Wakil Presiden Filipina akan mendorong gencatan senjata saat baku tembak berkecamuk

ZAMBOANGA, Filipina (AFP) – Wakil Presiden Filipina Jejomar Binay akan melakukan perjalanan ke kota selatan Zamboanga pada hari Sabtu dalam upaya untuk menengahi gencatan senjata dengan pemberontak Muslim yang menyandera sejumlah warga sipil saat mereka terlibat dalam pertempuran mematikan dengan pasukan pemerintah.
Juru bicara wakil presiden mengatakan Binay berbicara dengan pemimpin pemberontak di kota pelabuhan setelah lima hari pertempuran sengit yang menyebabkan 52 orang tewas dan 70 luka-luka dan mengusulkan gencatan senjata yang akan berlaku pada Sabtu tengah malam. .
“Dia (Binay) berbicara dengan (pemimpin pemberontak Nur) Misuari dan dia berbicara dengan (Menteri Pertahanan Voltaire) Gazmin, dan mereka sepakat untuk membahas gencatan senjata,” Joey Salgado, juru bicara wakil presiden, mengatakan Sabtu pagi kepada AFP.
Salgado mengatakan wakil presiden akan mengunjungi Zamboanga untuk membahas rincian rencananya dengan menteri pertahanan dan perwakilan Front Pembebasan Nasional Moro (MNLF).
Beberapa surat kabar dan stasiun radio Filipina melaporkan bahwa gencatan senjata akan mulai berlaku paling cepat tengah malam pada hari Jumat, namun tidak ada tanda-tanda gencatan senjata di kota berpenduduk hampir satu juta orang tersebut pada hari Sabtu.
Pejabat setempat mengatakan Binay belum tiba.
Menteri Pertahanan Gazmin, yang berada di Zamboanga, mengatakan pasukan keamanan melanjutkan upaya untuk membebaskan para sandera yang disandera oleh MNLF di beberapa distrik pesisir, di mana mereka juga membakar banyak rumah.
Saat wawancara dengan televisi ABS-CBN, dia menegaskan bahwa gencatan senjata bergantung pada gencatan senjata dari pemberontak, yang “menembak saat kita berbicara”.
MNLF pimpinan Misuari mengobarkan perang gerilya selama 25 tahun demi kemerdekaan di selatan negara itu sebelum perjanjian damai ditandatangani pada tahun 1996 yang memberikan pemerintahan mandiri terbatas kepada minoritas Muslim.
Dia menghilang dari pandangan publik ketika MNLF melancarkan serangan terhadap Zamboanga pada hari Senin dan menuduh pemerintah melanggar ketentuan perjanjian tahun 1996 dengan merundingkan perjanjian perdamaian terpisah dengan faksi saingannya.
Faksi tersebut, Front Pembebasan Islam Moro (MILF), sedang dalam tahap akhir perundingan damai dengan Manila dan diperkirakan akan mengambil alih wilayah otonom Muslim yang luas di wilayah selatan pada tahun 2016.
Presiden Benigno Aquino, yang mengunjungi Zamboanga pada hari Jumat, mengatakan perundingan tersebut bertujuan untuk mengakhiri pemberontakan selama puluhan tahun yang telah merenggut 150.000 nyawa di wilayah selatan negara itu yang berpenduduk mayoritas Muslim.
Juru bicara angkatan bersenjata Letnan Jenderal Ramon Zagala mengatakan kepada AFP bahwa baku tembak berlanjut pada Sabtu pagi di beberapa distrik di kota Zamboanga.

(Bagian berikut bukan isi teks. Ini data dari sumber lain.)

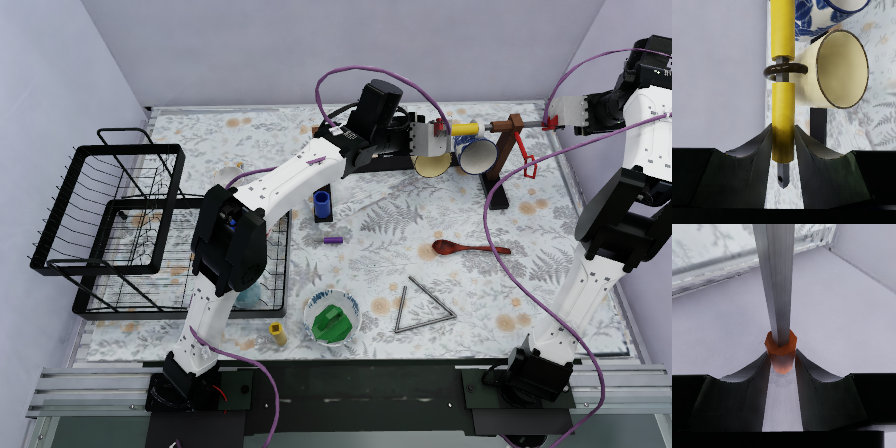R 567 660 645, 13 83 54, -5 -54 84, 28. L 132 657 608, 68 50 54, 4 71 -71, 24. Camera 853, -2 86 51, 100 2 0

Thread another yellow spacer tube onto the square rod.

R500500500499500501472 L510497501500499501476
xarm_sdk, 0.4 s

“Mulai sekarang kami tidak memiliki gencatan senjata,” katanya.
“Kami terus melakukan serangan untuk mencegah mereka semakin membahayakan kehidupan penduduk sipil dan menghancurkan properti.”

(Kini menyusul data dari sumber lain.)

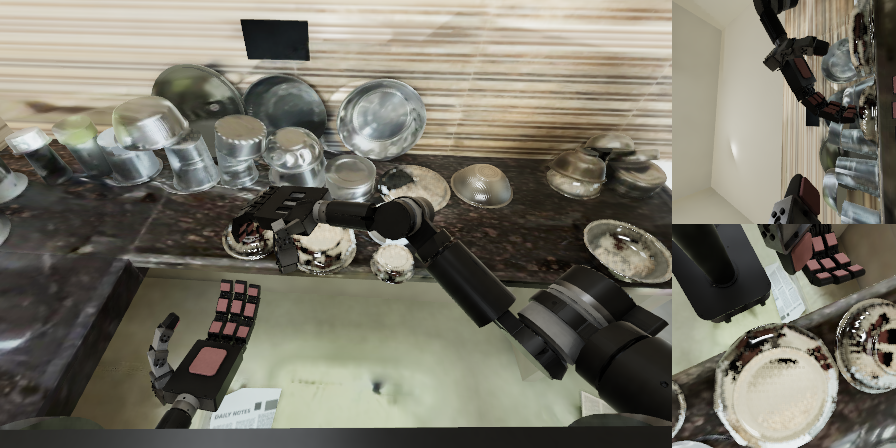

Ia mengatakan para pemberontak menderita 43 orang tewas dan 19 lainnya menyerah atau ditangkap, yang berarti mereka kehilangan sekitar sepertiga dari sekitar 180 orang bersenjata yang menyusup ke enam distrik pesisir Zamboanga pada Senin pagi.
Lima tentara dan polisi serta empat warga sipil juga tewas, sementara 46 anggota pasukan keamanan dan 24 warga sipil terluka, kata Zagala.
Pejabat setempat mengatakan 24.000 orang telah meninggalkan rumah mereka.
Sekitar 3.000 tentara elit kini maju ke posisi MNLF, kata Zagala, menggambarkan kemajuan yang dicapai tentara sebagai hal yang “penting” namun menolak mengatakan daerah mana yang telah direbut kembali oleh pasukan keamanan.
“Untuk menghentikan kehancuran, kita harus bergerak maju. Setelah itu, kita jangan mundur,” ujarnya.